To parallelize our codes we need a communication infrastructure. The basic idea is to divide the lattice equally between processes that run in parallel and manage their own resources: CPU memory, GPU memory etc. The processes are mostly equivalent: the calculations and memory access patterns are very similar. This allows us to write codes that look very much like serial codes. Most of the code path is run redundantly by all processes; it is only the lattice-wide operations that benefit from the multi-processor hardware. However, since the computational time is dominated by these routines, the codes scale well.

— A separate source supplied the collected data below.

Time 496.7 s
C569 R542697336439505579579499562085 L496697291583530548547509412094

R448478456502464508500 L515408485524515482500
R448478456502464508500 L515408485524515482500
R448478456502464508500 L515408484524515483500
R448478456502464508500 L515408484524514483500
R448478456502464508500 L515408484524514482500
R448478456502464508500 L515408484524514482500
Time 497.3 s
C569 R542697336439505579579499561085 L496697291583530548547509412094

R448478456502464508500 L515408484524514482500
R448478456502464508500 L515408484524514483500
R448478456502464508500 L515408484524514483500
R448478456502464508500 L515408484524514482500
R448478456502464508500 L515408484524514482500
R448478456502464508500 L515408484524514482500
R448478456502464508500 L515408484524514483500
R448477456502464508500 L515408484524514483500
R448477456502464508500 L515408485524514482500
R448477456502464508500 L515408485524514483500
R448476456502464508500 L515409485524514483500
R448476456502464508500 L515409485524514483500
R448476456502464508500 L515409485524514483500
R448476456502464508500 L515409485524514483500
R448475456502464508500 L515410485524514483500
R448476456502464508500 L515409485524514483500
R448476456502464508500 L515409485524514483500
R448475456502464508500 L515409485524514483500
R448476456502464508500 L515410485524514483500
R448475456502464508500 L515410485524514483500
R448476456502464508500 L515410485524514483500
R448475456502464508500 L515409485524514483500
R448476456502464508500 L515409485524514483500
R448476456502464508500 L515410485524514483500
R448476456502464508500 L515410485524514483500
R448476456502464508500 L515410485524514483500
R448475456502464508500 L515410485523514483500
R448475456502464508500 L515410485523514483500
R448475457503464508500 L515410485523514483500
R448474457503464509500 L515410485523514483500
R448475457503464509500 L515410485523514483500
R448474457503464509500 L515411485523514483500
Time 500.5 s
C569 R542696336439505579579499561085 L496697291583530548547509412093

While the I/O resources are also managed independently by each process, in most of our codes, the I/O is handled by rank 0 process. This is mainly due to the fact that we cannot guarantee that the disk is mounted by all compute nodes and, even if it is, most I/O libraries do not handle well multi-process access to a single file.

Code organization

The communication is organized in three layers:

  • low level: these routines send/receive unstructured data from one process to another
  • intermediate level: these routines handle data movement between lattice data structures
  • high level: these routines implement shifts

Low level routines

These routines are simple wrappers that sit on top of the communication library (most likely MPI). Their purpose is to insulate our codes from the communication layer. Currently, our code provides an implementation that uses MPI and a vanilla implementation that is used for single node architectures. Here is a list of the low level routines in comm_low.h with a short description:

void init_machine(int &argc, char **&argv, bool single_node = false)
This function needs to be called if the communication library is linked, to initialize the communication layer. The parameters argc and argv are the ones passed to main routine by the operating system. The last parameter indicates whether the code is only ment to run on single node machines.
void shutdown_machine()
comm library cleanup. call before exiting main program.
 int get_num_nodes()
returns the number of processes in the current program.
 rank_t get_node_rank()
returns the rank (number) of the current process. rank_t is defined to be unsigned int in layout.h.
void synchronize()
inserts a communication barrier. This is block the execution in all processes until all of them reach this point.
void broadcast(char* buffer, size_t sz)
broadcast the buffer of size sz bytes to all nodes, i.e., copy it from node of rank 0 to all other nodes.
void send(char* buffer, size_t sz, rank_t dest, int tag=1)
send a buffer of size sz bytes from the current node to the node of rank dest and add a numeric tag to it (if necessary). This is a blocking call, that will return when a matching receive is executed on node dest.

This is found in the comm folder, it handles the communication between nodes.